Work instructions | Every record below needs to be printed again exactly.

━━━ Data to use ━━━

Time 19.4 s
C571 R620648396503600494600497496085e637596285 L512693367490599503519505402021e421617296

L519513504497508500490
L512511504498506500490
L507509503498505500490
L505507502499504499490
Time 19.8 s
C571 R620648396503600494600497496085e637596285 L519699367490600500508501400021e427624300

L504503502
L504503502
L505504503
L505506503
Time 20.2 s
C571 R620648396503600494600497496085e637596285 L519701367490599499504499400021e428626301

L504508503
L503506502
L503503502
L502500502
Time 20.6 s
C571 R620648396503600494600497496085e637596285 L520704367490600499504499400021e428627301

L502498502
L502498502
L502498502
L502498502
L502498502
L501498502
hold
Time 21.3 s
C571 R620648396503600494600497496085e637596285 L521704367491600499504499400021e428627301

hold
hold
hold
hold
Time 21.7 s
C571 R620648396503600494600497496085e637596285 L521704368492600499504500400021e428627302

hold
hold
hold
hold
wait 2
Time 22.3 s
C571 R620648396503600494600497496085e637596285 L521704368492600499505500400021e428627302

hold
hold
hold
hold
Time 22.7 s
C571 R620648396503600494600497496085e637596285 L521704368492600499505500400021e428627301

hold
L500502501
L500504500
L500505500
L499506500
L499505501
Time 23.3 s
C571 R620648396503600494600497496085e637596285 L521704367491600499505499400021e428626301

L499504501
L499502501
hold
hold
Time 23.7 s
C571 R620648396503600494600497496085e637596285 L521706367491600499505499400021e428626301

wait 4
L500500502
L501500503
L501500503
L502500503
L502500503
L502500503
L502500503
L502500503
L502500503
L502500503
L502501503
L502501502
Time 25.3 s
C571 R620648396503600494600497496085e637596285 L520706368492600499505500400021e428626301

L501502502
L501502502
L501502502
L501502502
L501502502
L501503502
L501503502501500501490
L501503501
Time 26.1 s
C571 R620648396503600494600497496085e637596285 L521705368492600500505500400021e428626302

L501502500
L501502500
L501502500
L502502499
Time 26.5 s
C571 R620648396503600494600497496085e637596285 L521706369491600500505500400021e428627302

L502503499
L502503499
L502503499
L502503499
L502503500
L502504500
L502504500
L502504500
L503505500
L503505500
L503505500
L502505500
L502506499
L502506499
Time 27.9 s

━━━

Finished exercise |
Time 19.4 s
C571 R620648396503600494600497496085e637596285 L512693367490599503519505402021e421617296

L519513504497508500490
L512511504498506500490
L507509503498505500490
L505507502499504499490
Time 19.8 s
C571 R620648396503600494600497496085e637596285 L519699367490600500508501400021e427624300

L504503502
L504503502
L505504503
L505506503
Time 20.2 s
C571 R620648396503600494600497496085e637596285 L519701367490599499504499400021e428626301

L504508503
L503506502
L503503502
L502500502
Time 20.6 s
C571 R620648396503600494600497496085e637596285 L520704367490600499504499400021e428627301

L502498502
L502498502
L502498502
L502498502
L502498502
L501498502
hold
Time 21.3 s
C571 R620648396503600494600497496085e637596285 L521704367491600499504499400021e428627301

hold
hold
hold
hold
Time 21.7 s
C571 R620648396503600494600497496085e637596285 L521704368492600499504500400021e428627302

hold
hold
hold
hold
wait 2
Time 22.3 s
C571 R620648396503600494600497496085e637596285 L521704368492600499505500400021e428627302

hold
hold
hold
hold
Time 22.7 s
C571 R620648396503600494600497496085e637596285 L521704368492600499505500400021e428627301

hold
L500502501
L500504500
L500505500
L499506500
L499505501
Time 23.3 s
C571 R620648396503600494600497496085e637596285 L521704367491600499505499400021e428626301

L499504501
L499502501
hold
hold
Time 23.7 s
C571 R620648396503600494600497496085e637596285 L521706367491600499505499400021e428626301

wait 4
L500500502
L501500503
L501500503
L502500503
L502500503
L502500503
L502500503
L502500503
L502500503
L502500503
L502501503
L502501502
Time 25.3 s
C571 R620648396503600494600497496085e637596285 L520706368492600499505500400021e428626301

L501502502
L501502502
L501502502
L501502502
L501502502
L501503502
L501503502501500501490
L501503501
Time 26.1 s
C571 R620648396503600494600497496085e637596285 L521705368492600500505500400021e428626302

L501502500
L501502500
L501502500
L502502499
Time 26.5 s
C571 R620648396503600494600497496085e637596285 L521706369491600500505500400021e428627302

L502503499
L502503499
L502503499
L502503499
L502503500
L502504500
L502504500
L502504500
L503505500
L503505500
L503505500
L502505500
L502506499
L502506499
Time 27.9 s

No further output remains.